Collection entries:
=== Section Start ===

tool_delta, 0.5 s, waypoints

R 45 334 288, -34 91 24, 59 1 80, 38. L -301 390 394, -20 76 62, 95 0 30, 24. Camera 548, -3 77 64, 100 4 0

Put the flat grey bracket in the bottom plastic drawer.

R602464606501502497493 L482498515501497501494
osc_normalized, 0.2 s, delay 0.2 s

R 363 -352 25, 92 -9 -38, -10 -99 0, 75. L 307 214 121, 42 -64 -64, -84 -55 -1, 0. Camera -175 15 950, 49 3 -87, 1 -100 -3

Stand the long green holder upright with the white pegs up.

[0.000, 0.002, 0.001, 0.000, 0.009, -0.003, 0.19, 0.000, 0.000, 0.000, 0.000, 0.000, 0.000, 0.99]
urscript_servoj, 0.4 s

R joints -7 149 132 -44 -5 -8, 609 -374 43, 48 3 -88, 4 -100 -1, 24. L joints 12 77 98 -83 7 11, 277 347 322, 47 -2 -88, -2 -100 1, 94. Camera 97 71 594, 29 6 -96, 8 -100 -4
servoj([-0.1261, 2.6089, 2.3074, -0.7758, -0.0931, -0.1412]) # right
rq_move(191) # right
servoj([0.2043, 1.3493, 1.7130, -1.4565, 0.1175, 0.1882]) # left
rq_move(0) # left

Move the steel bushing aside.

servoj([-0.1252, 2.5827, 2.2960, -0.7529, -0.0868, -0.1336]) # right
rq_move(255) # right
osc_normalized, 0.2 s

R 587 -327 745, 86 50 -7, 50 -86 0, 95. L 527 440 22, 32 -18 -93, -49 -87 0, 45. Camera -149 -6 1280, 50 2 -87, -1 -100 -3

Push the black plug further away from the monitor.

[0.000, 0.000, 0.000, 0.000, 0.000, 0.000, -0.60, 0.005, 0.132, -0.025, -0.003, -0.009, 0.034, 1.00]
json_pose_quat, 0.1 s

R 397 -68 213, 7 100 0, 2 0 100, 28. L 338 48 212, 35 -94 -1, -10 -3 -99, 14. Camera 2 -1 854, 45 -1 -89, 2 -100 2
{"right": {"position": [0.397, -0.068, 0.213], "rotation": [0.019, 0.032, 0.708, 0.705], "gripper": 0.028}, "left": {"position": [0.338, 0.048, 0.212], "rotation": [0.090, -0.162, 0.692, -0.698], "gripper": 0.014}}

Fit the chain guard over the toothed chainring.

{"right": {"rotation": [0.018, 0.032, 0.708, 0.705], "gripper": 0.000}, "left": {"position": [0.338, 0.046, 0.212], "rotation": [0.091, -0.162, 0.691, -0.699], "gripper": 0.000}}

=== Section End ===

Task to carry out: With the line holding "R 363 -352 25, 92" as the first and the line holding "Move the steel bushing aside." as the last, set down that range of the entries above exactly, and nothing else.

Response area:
R 363 -352 25, 92 -9 -38, -10 -99 0, 75. L 307 214 121, 42 -64 -64, -84 -55 -1, 0. Camera -175 15 950, 49 3 -87, 1 -100 -3

Stand the long green holder upright with the white pegs up.

[0.000, 0.002, 0.001, 0.000, 0.009, -0.003, 0.19, 0.000, 0.000, 0.000, 0.000, 0.000, 0.000, 0.99]
urscript_servoj, 0.4 s

R joints -7 149 132 -44 -5 -8, 609 -374 43, 48 3 -88, 4 -100 -1, 24. L joints 12 77 98 -83 7 11, 277 347 322, 47 -2 -88, -2 -100 1, 94. Camera 97 71 594, 29 6 -96, 8 -100 -4
servoj([-0.1261, 2.6089, 2.3074, -0.7758, -0.0931, -0.1412]) # right
rq_move(191) # right
servoj([0.2043, 1.3493, 1.7130, -1.4565, 0.1175, 0.1882]) # left
rq_move(0) # left

Move the steel bushing aside.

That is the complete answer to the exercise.